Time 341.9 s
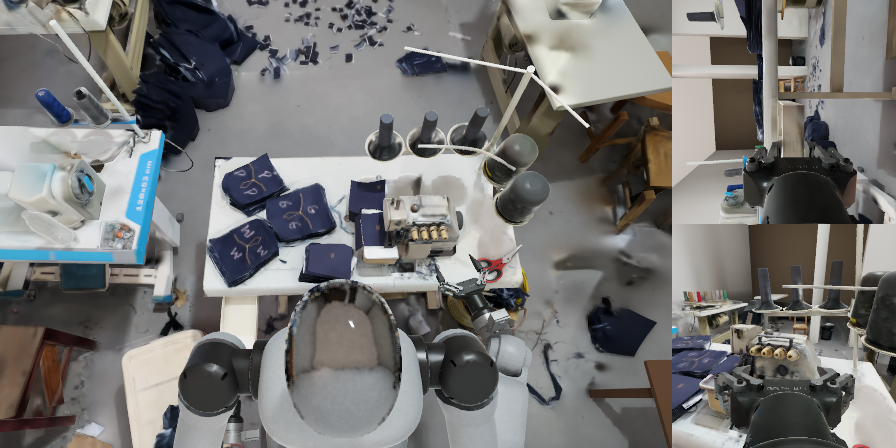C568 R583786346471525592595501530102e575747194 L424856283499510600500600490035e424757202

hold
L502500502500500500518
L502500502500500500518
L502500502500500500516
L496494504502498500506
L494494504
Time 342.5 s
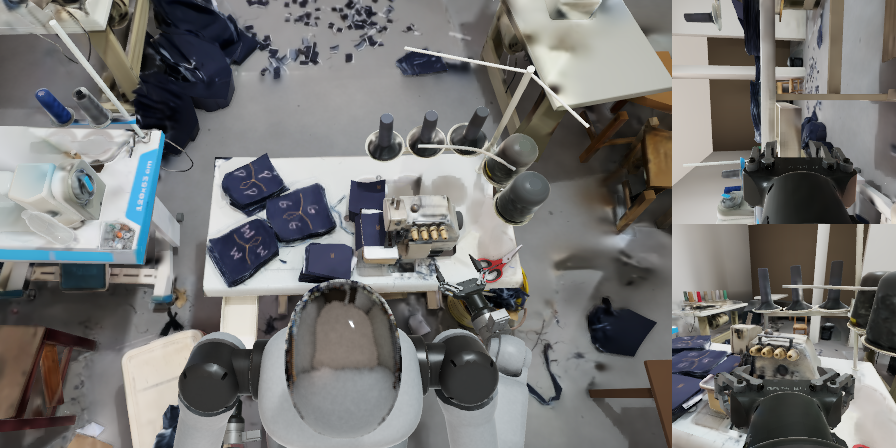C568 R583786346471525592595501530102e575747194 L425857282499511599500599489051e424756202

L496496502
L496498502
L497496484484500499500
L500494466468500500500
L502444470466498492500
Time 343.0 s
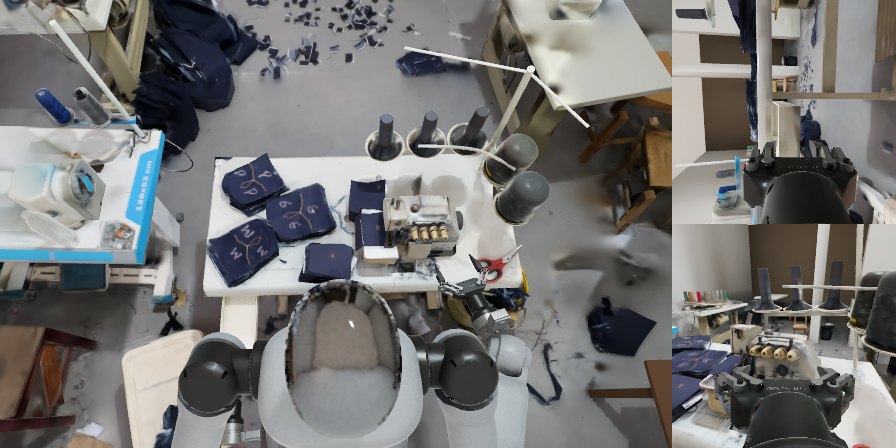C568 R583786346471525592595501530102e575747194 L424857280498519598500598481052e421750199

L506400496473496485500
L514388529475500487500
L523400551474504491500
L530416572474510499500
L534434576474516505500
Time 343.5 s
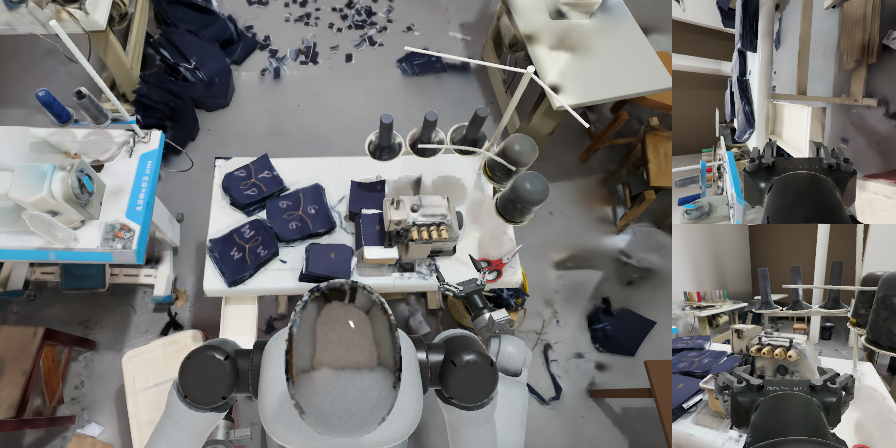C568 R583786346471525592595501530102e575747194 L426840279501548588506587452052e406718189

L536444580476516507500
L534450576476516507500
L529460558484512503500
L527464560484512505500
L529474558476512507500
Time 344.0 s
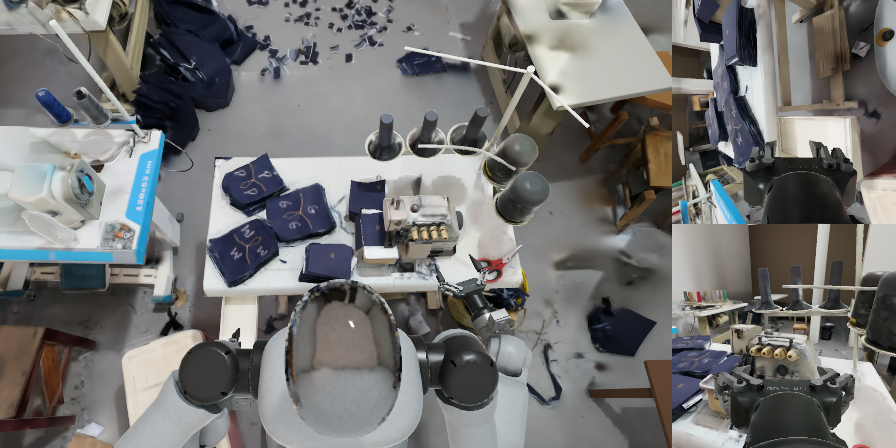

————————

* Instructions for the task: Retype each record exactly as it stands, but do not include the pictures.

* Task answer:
Time 341.9 s
C568 R583786346471525592595501530102e575747194 L424856283499510600500600490035e424757202

hold
L502500502500500500518
L502500502500500500518
L502500502500500500516
L496494504502498500506
L494494504
Time 342.5 s
C568 R583786346471525592595501530102e575747194 L425857282499511599500599489051e424756202

L496496502
L496498502
L497496484484500499500
L500494466468500500500
L502444470466498492500
Time 343.0 s
C568 R583786346471525592595501530102e575747194 L424857280498519598500598481052e421750199

L506400496473496485500
L514388529475500487500
L523400551474504491500
L530416572474510499500
L534434576474516505500
Time 343.5 s
C568 R583786346471525592595501530102e575747194 L426840279501548588506587452052e406718189

L536444580476516507500
L534450576476516507500
L529460558484512503500
L527464560484512505500
L529474558476512507500
Time 344.0 s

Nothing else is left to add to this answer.